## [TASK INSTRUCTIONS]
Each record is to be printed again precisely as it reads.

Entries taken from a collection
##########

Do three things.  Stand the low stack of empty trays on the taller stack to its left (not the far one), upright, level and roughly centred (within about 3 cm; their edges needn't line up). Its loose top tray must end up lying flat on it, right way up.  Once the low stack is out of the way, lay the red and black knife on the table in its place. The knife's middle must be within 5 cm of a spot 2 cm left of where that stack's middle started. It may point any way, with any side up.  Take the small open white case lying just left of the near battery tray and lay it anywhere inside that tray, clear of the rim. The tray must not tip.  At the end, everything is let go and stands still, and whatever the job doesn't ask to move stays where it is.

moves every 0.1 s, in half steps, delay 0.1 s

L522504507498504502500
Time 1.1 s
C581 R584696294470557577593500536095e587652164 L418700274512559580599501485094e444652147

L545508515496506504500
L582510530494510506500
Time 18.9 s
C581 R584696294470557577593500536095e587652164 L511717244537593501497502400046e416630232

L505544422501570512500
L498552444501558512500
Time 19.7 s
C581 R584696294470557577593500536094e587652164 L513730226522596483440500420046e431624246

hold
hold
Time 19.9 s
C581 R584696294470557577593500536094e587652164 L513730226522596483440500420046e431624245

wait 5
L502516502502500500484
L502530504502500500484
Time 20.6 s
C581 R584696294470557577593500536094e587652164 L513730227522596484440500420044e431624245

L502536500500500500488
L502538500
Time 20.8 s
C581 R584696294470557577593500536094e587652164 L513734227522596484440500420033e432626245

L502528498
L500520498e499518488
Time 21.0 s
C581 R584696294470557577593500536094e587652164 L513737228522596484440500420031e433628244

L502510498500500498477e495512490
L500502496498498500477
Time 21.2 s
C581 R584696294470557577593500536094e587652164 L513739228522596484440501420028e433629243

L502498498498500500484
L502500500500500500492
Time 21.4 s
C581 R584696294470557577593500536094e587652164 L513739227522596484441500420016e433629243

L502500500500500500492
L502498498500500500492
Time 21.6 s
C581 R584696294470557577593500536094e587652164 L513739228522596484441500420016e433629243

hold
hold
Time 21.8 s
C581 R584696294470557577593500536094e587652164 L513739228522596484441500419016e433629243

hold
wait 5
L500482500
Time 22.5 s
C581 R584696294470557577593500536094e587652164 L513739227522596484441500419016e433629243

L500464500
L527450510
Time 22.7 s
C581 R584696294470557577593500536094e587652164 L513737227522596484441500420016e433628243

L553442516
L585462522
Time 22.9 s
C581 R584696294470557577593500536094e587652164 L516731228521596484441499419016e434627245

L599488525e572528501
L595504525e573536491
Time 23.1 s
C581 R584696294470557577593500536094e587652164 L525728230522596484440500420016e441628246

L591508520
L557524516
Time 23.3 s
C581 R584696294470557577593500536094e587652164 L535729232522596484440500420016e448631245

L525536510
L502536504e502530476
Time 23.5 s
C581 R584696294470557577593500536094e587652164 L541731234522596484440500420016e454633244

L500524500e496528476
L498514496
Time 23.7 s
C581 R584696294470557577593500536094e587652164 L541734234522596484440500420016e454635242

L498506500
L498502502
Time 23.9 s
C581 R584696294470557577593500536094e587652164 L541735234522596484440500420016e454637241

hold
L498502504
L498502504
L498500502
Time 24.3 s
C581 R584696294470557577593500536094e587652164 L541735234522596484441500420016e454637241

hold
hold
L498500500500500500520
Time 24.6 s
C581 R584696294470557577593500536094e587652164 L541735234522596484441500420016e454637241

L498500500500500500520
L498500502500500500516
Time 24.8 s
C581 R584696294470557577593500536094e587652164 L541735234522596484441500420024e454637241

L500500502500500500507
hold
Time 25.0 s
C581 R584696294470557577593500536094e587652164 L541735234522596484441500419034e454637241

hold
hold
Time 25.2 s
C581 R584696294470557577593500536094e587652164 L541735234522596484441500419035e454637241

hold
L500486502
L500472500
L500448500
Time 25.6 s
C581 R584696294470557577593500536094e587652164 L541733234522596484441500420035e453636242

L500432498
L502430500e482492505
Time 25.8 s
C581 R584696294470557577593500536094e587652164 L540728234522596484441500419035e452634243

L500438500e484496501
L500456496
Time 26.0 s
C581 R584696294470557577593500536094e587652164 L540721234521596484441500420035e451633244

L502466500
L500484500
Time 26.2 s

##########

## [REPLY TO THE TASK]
Do three things.  Stand the low stack of empty trays on the taller stack to its left (not the far one), upright, level and roughly centred (within about 3 cm; their edges needn't line up). Its loose top tray must end up lying flat on it, right way up.  Once the low stack is out of the way, lay the red and black knife on the table in its place. The knife's middle must be within 5 cm of a spot 2 cm left of where that stack's middle started. It may point any way, with any side up.  Take the small open white case lying just left of the near battery tray and lay it anywhere inside that tray, clear of the rim. The tray must not tip.  At the end, everything is let go and stands still, and whatever the job doesn't ask to move stays where it is.

moves every 0.1 s, in half steps, delay 0.1 s

L522504507498504502500
Time 1.1 s
C581 R584696294470557577593500536095e587652164 L418700274512559580599501485094e444652147

L545508515496506504500
L582510530494510506500
Time 18.9 s
C581 R584696294470557577593500536095e587652164 L511717244537593501497502400046e416630232

L505544422501570512500
L498552444501558512500
Time 19.7 s
C581 R584696294470557577593500536094e587652164 L513730226522596483440500420046e431624246

hold
hold
Time 19.9 s
C581 R584696294470557577593500536094e587652164 L513730226522596483440500420046e431624245

wait 5
L502516502502500500484
L502530504502500500484
Time 20.6 s
C581 R584696294470557577593500536094e587652164 L513730227522596484440500420044e431624245

L502536500500500500488
L502538500
Time 20.8 s
C581 R584696294470557577593500536094e587652164 L513734227522596484440500420033e432626245

L502528498
L500520498e499518488
Time 21.0 s
C581 R584696294470557577593500536094e587652164 L513737228522596484440500420031e433628244

L502510498500500498477e495512490
L500502496498498500477
Time 21.2 s
C581 R584696294470557577593500536094e587652164 L513739228522596484440501420028e433629243

L502498498498500500484
L502500500500500500492
Time 21.4 s
C581 R584696294470557577593500536094e587652164 L513739227522596484441500420016e433629243

L502500500500500500492
L502498498500500500492
Time 21.6 s
C581 R584696294470557577593500536094e587652164 L513739228522596484441500420016e433629243

hold
hold
Time 21.8 s
C581 R584696294470557577593500536094e587652164 L513739228522596484441500419016e433629243

hold
wait 5
L500482500
Time 22.5 s
C581 R584696294470557577593500536094e587652164 L513739227522596484441500419016e433629243

L500464500
L527450510
Time 22.7 s
C581 R584696294470557577593500536094e587652164 L513737227522596484441500420016e433628243

L553442516
L585462522
Time 22.9 s
C581 R584696294470557577593500536094e587652164 L516731228521596484441499419016e434627245

L599488525e572528501
L595504525e573536491
Time 23.1 s
C581 R584696294470557577593500536094e587652164 L525728230522596484440500420016e441628246

L591508520
L557524516
Time 23.3 s
C581 R584696294470557577593500536094e587652164 L535729232522596484440500420016e448631245

L525536510
L502536504e502530476
Time 23.5 s
C581 R584696294470557577593500536094e587652164 L541731234522596484440500420016e454633244

L500524500e496528476
L498514496
Time 23.7 s
C581 R584696294470557577593500536094e587652164 L541734234522596484440500420016e454635242

L498506500
L498502502
Time 23.9 s
C581 R584696294470557577593500536094e587652164 L541735234522596484440500420016e454637241

hold
L498502504
L498502504
L498500502
Time 24.3 s
C581 R584696294470557577593500536094e587652164 L541735234522596484441500420016e454637241

hold
hold
L498500500500500500520
Time 24.6 s
C581 R584696294470557577593500536094e587652164 L541735234522596484441500420016e454637241

L498500500500500500520
L498500502500500500516
Time 24.8 s
C581 R584696294470557577593500536094e587652164 L541735234522596484441500420024e454637241

L500500502500500500507
hold
Time 25.0 s
C581 R584696294470557577593500536094e587652164 L541735234522596484441500419034e454637241

hold
hold
Time 25.2 s
C581 R584696294470557577593500536094e587652164 L541735234522596484441500419035e454637241

hold
L500486502
L500472500
L500448500
Time 25.6 s
C581 R584696294470557577593500536094e587652164 L541733234522596484441500420035e453636242

L500432498
L502430500e482492505
Time 25.8 s
C581 R584696294470557577593500536094e587652164 L540728234522596484441500419035e452634243

L500438500e484496501
L500456496
Time 26.0 s
C581 R584696294470557577593500536094e587652164 L540721234521596484441500420035e451633244

L502466500
L500484500
Time 26.2 s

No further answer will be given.